Seen in this light, York’s #CreepiestObject is more than just a curiosity. No doubt it caught on partly because of the theme’s implicit topicality, at a time of widespread anxiety (one of the most popular entries in the thread was a historic plague doctor’s mask). Yet the phenomenon is just one example of the way that museum collections are being rethought on the fly, little unnoticed by official cultural gatekeepers. In this dynamic online landscape, connoisseurship is not nearly as important as a sense of humor, lightness of touch, even a taste for the bizarre. Traditional qualitative hierarchies simply can’t compete. 

A case in point is the Museum of English Rural Life, in Reading, a tiny specialist institution that, seemingly inexplicably, has more than 150,000 Twitter followers. This astonishing statistic is thanks largely to the work of Adam Koszary, who fashioned the institutional account (@TheMERL) into a uniquely addictive blend of countryside arcana and comical absurdism. A breakthrough moment came in April 2018, when he sent out an archival photo of an amply proportioned sheep with the simple caption, “look at this absolute unit.” It’s been retweeted nearly thirty thousand times. 

3rd–4th century hair bun from the burial of a Roman woman. Photograph courtesy of the Yorkshire Museum, York, England.

After his post about the sheep (in fact, an aged Exmoor Horn ram) went viral, he realized he had to exploit the moment for all it was worth. He rooted around in the MERL collection for intriguing material, and teased his rapidly expanding audience with knowingly self-referential jokes and follow-ups. (My favorite is another sheep photo, poetically captioned, “i wandered lonely as a cloud.”) It worked brilliantly, making Koszary something of a guru; he recently moved to the august Royal Academy. He has commented perceptively about his role as a digital museums pioneer:  “Museums often struggle with the tension of trying to engage people while remaining respectable. But social media has pushed the envelope of what people consider respectable. . . . Writing in a friendly and humorous way doesn’t destroy the museum, and it’s simply one of the ways we reach our end goal: involving everyone in our heritage.” 

Clark makes a similar observation, describing the #CreepiestObject challenge as a kind of hook that might draw people into a deeper exploration of museums and their collections. He notes that there are all sorts of reasons something might seem “creepy”: “Some simply because they have aged or decayed. Others are only creepy to modern eyes because they are out of context with the time or culture in which they were created. But all create intrigue and hopefully a desire to learn more about where the object is from and who created it.”  

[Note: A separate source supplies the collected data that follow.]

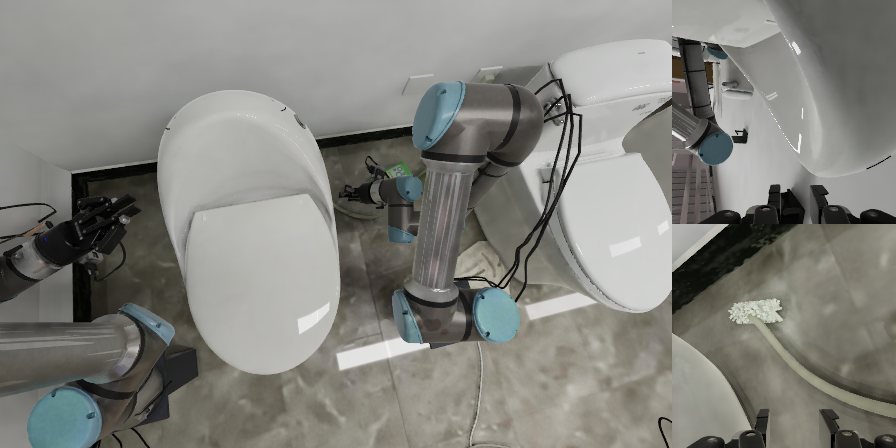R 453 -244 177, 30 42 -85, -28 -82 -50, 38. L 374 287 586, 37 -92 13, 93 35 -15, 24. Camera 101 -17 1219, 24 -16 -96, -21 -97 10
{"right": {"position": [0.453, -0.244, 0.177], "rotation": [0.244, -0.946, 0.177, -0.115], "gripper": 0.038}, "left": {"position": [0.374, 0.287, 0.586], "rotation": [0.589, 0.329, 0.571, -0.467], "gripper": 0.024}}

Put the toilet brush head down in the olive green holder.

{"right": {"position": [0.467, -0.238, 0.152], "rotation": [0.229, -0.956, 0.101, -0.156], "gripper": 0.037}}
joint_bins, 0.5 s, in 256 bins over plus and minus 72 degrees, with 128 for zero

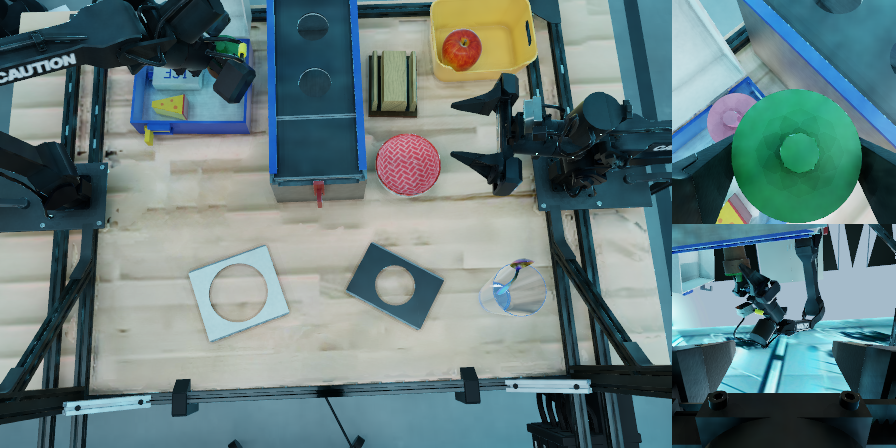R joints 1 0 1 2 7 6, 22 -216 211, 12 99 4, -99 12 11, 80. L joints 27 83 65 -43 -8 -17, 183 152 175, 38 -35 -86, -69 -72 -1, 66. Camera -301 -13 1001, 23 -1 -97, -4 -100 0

At its worst, social media can be the shallowest of pools. But it can also be a route into deeper engagement, a way to encourage people to value and protect heritage-based institutions, which are currently more endangered than at any time in recent memory. The complexity of the situation lies in the fact that these two sides of online content are interdependent. To reach a broad audience, social media needs to move fast. Posts can’t be burdened down with too much information, or even seriousness of intent. Yet it’s only worthwhile if it reminds people of the slow, patient, and essential work of caring for a collection. 

At a time of unprecedented stress, when the online audience is the only audience there is, museum professionals are trying to strike that balance. The folks up in York know this as well as anyone. At time of writing, they had just launched another theme in the Curator Battle, this time for Best Hat—and it was giving Creepiest Object a run for its money.

1Hakim Bishara, “Museums Worldwide Post the Creepiest Objects in Their Collections,” Hyperallergic, April 22, 2020. 2Adam Koszary, “look at this absolute unit,”, April 10, 2018.